С Булатом Аюшеевым сложнее. В 1980 году он поехал в Ленинград, чтобы стать психологом, но не поступил и вернулся в село Дырестуй Джидинского района Республики Бурятия быть совхозным пастухом. В 1981-м поехал в Томск, чтобы быть биологом, но стал геологом, а через год снова вернулся в Дырестуй совхозным пастухом. В третий раз Аюшеев поехал в Хабаровск, чтобы в тамошнем меде стать педиатром, но вместо этого начал читать французских экзистенциалистов, писать стихи и вернулся в Дырестуй (середина 1980-х – как раз то время, когда «один Жан-Поль Сартра лелеет в кармане и этим сознанием горд»[2]). Так, объехав родину от Ленинграда до Хабаровска, он остановился в середине ее нижнего края, в Иркутске, закончил местный филфак, но в Дырестуй школьным учителем возвращался множество раз, даже когда к концу 1990-х перебрался в Улан-Удэ. Теперь он главный редактор журнала «Байкал» и у него вышла первая книжка стихов – «Легкий и деревянный кот». Очень маленькая: шестьдесят четыре страницы, сорок одно стихотворение – написаны за двадцать лет. Поскольку книжка первая, а публикации были в основном в региональных изданиях (этот единственный сборник тоже издан «Республиканской типографией» в Улан-Удэ), критики об Аюшееве нет или так мало, что сложно найти. Между тем это прекрасные стихи.

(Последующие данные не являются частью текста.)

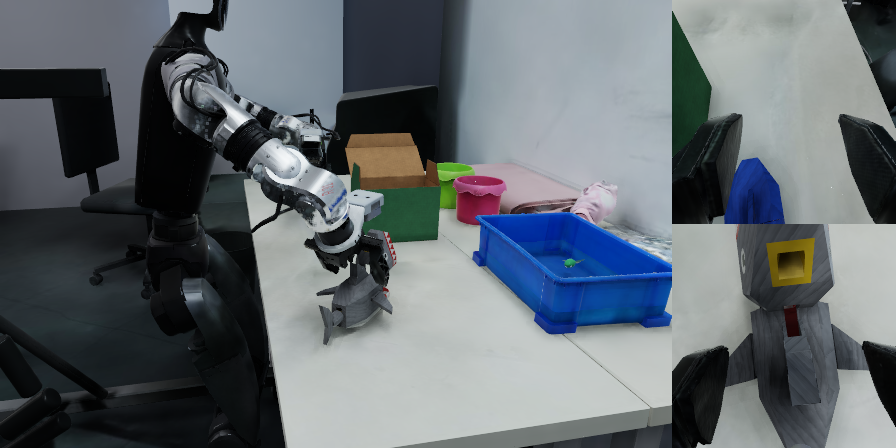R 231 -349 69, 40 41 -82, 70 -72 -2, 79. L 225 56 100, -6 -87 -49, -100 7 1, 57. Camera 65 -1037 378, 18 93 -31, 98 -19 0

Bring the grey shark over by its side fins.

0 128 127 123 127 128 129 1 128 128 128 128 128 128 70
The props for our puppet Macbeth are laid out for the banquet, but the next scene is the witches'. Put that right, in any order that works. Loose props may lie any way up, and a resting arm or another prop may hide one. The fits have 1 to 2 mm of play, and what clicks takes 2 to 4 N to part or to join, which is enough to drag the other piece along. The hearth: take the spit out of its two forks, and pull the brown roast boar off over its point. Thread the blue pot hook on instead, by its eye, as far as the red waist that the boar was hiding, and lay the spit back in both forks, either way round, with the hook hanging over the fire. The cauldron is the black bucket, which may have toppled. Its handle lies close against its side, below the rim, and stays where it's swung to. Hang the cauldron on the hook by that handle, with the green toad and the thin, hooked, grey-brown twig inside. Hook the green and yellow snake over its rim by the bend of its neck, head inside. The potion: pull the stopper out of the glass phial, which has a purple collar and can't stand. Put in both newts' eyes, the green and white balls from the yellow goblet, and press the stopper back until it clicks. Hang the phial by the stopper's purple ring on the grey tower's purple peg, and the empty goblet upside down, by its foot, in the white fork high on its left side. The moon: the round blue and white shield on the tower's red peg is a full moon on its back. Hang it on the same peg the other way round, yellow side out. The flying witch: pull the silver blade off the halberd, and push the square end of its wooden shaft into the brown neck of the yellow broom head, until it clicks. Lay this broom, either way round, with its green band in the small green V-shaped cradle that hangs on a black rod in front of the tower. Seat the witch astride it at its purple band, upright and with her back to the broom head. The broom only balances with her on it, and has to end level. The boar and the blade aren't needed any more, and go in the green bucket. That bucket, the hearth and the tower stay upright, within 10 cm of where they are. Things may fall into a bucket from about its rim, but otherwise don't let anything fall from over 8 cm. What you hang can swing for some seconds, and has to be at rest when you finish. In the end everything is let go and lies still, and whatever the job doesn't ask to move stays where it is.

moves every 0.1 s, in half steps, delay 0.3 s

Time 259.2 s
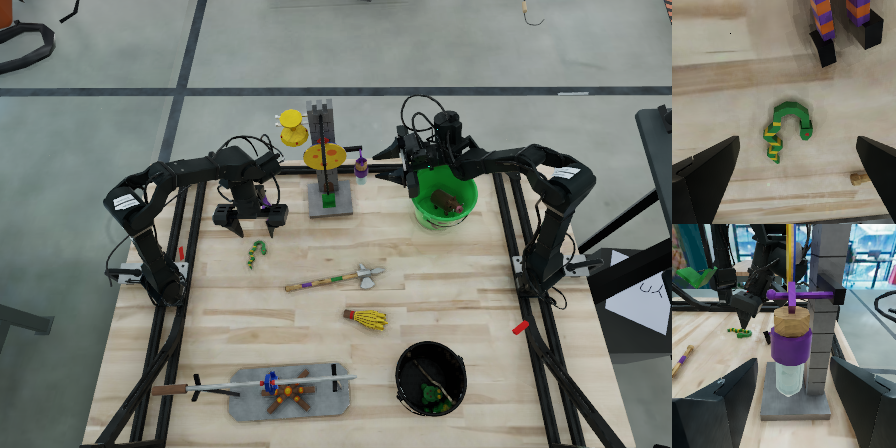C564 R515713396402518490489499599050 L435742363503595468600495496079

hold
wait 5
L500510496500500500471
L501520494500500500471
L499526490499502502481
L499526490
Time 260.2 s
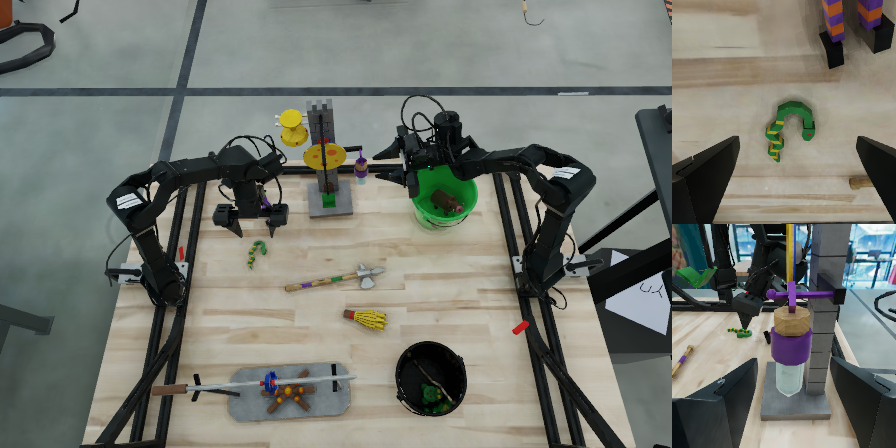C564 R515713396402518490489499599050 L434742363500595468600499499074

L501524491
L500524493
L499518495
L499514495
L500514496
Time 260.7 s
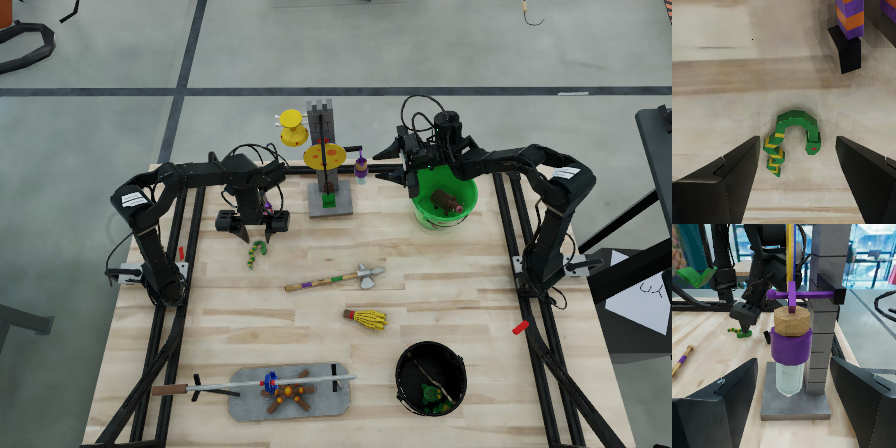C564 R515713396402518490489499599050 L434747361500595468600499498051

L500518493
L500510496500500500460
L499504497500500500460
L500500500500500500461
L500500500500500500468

Начав с силлабо-тонического стиха, Аюшеев состоялся как верлибрист, но в его верлибре может вдруг попасться рифма-другая, чаще ассонансная, или ритмичная строчка, а затеянный парафраз ахматовского «я пришла к поэту в гости» вдруг прирастет пятистрочной строфой и лопнет шестистрочной с грамматическими аномалиями и избыточными рефренами: «Жизнь большее и страшнее, / и когда, в глаза осмелясь / посмотреть ей, просыпаюсь, / долго, долго просыпаюсь, / страшно, страшно просыпаюсь, / просыпаюсь – мамы нет». В результате получаются стихи подкупающе-синтетические, вбирающие в себя бурят-монгольскую и серебряновековую традиции, национальное певучее шаманство и постмодернисткую иронию и тоску. В результате получается примерно так: «На пятом этаже большого магазина Номин / в книжном отделе / увидел – Жеймс Жойс. “Дублинчууд”. / Полистал, нашел любимые “Землю” (Шороо) / и “Личины” (Хурамчдуур). / В “Хурамчдуур” мальчик, / за которым гонится разъяренный отец, / кричит “ава, ава!” и обещает помолиться Цаган Дара эхэ / (я помолюсь за тебя… я святую деву попрошу)» и от этих переводов с переводов возникает ощущение донационального языка.
Аюшеев рассказывает истории в стихах (он вообще прекрасный рассказчик). Но всегда эти истории полны фантасмагорическими персонажами и странными событиями, в них выворачивается наизнанку логика реальности, и жизнь, смерть, нищета, успех у читателя становятся фрагментами общего абсурда: под Новый год бомж Нима вылезает из-под люка как из преисподней и «Где-то бомбочки взрываются, / но пушист так снег и соединения его еще так новы, / что по снегу ходить страшно. / Тук-тук – стучит кровь в голове. / “Шапку, – думает Нима, – шапке”».